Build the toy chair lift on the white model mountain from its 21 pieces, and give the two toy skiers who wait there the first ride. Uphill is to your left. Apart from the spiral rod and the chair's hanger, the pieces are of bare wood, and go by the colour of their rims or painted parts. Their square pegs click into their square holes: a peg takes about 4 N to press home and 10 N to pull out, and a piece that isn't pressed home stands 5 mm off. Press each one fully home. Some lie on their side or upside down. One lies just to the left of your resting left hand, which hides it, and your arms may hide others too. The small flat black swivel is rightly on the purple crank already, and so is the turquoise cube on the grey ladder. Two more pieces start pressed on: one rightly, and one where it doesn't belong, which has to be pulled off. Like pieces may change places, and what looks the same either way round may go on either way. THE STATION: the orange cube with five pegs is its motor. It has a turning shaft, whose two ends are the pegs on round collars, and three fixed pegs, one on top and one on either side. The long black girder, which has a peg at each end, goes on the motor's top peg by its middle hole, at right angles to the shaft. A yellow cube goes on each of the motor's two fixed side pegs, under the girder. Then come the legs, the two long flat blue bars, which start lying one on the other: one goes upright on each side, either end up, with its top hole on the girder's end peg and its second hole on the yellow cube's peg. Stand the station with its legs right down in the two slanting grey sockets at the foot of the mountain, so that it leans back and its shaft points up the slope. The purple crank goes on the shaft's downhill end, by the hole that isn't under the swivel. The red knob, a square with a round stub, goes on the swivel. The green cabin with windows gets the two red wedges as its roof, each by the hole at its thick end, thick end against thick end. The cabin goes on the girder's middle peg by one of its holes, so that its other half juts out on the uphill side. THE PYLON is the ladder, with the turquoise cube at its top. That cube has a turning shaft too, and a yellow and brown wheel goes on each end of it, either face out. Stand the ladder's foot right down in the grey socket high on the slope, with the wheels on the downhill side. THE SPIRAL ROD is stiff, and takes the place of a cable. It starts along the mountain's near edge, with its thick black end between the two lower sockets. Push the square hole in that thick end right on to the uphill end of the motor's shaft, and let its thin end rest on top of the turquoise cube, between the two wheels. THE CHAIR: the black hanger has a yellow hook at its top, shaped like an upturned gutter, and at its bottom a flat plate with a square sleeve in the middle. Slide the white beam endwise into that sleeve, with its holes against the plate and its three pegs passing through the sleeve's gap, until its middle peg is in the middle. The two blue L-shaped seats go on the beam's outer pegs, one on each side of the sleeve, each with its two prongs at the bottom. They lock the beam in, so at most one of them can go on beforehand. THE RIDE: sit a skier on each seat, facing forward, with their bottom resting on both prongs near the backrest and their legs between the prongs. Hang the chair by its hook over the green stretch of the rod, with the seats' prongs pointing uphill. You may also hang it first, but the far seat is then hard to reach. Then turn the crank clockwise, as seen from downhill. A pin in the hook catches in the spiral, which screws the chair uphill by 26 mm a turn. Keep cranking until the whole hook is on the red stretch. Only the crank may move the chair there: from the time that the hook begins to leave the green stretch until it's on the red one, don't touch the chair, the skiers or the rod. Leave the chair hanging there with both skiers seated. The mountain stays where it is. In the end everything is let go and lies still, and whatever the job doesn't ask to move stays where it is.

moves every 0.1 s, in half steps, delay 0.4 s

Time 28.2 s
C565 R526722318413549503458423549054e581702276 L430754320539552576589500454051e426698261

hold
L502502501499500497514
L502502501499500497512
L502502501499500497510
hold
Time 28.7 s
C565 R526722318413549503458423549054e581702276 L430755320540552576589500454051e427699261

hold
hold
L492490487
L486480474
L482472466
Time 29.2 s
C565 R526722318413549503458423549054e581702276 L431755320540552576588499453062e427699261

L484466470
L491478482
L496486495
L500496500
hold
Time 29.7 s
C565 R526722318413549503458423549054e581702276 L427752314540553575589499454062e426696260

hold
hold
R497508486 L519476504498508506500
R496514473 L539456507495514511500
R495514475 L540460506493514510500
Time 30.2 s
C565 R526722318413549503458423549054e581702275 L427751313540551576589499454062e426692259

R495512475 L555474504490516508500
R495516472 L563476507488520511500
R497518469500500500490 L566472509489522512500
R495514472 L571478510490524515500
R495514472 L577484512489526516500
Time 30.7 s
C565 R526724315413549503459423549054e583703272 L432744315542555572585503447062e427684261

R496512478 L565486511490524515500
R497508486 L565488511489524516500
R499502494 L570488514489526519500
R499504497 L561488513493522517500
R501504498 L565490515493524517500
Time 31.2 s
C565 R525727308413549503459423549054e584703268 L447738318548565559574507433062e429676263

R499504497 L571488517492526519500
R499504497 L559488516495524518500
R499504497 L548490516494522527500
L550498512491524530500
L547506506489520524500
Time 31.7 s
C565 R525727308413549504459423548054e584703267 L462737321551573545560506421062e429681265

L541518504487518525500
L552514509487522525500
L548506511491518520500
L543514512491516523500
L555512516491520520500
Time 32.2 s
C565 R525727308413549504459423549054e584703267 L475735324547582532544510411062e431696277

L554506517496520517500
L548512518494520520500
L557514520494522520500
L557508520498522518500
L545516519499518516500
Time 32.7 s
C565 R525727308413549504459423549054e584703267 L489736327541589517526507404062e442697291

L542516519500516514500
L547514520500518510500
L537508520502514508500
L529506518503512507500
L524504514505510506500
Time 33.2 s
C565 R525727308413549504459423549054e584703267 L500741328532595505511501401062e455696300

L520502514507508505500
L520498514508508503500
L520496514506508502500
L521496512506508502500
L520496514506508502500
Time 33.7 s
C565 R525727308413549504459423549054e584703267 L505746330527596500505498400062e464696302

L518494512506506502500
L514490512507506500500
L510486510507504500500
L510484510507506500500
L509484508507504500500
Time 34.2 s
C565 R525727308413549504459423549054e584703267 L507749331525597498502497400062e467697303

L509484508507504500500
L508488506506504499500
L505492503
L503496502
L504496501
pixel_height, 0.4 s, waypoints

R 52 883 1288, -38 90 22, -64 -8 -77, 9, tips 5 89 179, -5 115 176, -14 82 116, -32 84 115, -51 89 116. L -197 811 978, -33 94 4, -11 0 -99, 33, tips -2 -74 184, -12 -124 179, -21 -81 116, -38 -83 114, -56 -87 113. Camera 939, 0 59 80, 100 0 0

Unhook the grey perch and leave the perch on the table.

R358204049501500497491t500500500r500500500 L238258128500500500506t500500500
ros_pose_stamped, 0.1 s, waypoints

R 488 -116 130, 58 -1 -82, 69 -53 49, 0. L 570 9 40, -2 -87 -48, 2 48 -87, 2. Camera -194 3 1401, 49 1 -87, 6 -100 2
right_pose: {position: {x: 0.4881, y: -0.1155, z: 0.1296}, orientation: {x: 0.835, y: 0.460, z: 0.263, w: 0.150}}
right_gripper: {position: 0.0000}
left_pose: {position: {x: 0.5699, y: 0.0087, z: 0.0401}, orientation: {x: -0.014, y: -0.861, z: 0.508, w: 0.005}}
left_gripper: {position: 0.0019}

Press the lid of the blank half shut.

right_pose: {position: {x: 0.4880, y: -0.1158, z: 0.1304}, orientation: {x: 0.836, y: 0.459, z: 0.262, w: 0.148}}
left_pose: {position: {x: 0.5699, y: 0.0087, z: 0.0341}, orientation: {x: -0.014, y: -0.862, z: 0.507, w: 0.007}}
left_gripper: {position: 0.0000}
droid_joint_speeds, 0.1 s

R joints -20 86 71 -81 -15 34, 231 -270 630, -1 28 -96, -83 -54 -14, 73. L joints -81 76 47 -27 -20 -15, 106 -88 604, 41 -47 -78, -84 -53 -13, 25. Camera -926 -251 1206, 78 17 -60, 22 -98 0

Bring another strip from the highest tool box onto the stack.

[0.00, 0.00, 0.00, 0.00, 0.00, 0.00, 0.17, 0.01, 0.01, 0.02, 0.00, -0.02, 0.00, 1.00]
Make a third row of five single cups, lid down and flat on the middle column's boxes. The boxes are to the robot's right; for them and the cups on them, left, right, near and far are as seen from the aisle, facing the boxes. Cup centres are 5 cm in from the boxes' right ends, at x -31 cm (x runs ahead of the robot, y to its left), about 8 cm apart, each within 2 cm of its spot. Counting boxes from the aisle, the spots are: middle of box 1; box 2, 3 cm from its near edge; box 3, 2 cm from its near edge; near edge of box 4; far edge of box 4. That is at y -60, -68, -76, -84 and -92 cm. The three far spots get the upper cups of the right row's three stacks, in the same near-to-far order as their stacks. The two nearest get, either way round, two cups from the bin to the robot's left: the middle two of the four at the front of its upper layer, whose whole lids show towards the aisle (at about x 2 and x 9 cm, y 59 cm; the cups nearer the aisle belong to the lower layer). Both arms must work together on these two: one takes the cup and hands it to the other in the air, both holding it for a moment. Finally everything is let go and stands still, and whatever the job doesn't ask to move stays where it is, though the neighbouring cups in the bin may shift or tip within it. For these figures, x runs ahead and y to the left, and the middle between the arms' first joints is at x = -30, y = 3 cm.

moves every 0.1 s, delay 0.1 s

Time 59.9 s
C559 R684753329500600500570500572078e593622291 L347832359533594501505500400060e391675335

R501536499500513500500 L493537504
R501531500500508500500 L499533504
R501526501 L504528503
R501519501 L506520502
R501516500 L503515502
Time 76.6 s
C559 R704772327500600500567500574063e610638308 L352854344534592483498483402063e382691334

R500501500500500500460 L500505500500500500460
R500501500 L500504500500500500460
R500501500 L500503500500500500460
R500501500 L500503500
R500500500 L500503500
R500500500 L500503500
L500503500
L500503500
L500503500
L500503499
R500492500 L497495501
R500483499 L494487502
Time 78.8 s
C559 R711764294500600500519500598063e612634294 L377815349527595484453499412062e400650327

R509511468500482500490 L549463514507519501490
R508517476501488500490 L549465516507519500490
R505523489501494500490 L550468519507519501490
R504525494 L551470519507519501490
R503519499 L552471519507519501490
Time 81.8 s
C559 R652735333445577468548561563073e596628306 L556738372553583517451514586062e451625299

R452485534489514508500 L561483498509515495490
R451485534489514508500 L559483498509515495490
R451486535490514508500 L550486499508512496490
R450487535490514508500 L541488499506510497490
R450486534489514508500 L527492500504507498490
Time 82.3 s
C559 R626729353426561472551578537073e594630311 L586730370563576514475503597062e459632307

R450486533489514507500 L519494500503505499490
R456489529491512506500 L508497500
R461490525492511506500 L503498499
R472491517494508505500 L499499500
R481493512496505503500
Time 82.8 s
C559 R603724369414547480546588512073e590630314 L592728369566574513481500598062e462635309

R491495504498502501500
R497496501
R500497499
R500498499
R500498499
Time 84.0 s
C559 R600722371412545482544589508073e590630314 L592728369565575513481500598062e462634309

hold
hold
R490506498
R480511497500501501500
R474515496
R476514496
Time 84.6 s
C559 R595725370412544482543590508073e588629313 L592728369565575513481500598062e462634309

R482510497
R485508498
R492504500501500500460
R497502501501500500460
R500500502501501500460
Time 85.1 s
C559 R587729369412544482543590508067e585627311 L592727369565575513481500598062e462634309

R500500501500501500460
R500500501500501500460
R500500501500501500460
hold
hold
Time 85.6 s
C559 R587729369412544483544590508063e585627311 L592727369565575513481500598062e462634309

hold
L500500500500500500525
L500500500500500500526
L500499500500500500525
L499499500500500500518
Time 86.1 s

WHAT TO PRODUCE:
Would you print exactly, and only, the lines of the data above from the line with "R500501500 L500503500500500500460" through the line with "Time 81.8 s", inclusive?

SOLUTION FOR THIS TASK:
R500501500 L500503500500500500460
R500501500 L500503500
R500500500 L500503500
R500500500 L500503500
L500503500
L500503500
L500503500
L500503499
R500492500 L497495501
R500483499 L494487502
Time 78.8 s
C559 R711764294500600500519500598063e612634294 L377815349527595484453499412062e400650327

R509511468500482500490 L549463514507519501490
R508517476501488500490 L549465516507519500490
R505523489501494500490 L550468519507519501490
R504525494 L551470519507519501490
R503519499 L552471519507519501490
Time 81.8 s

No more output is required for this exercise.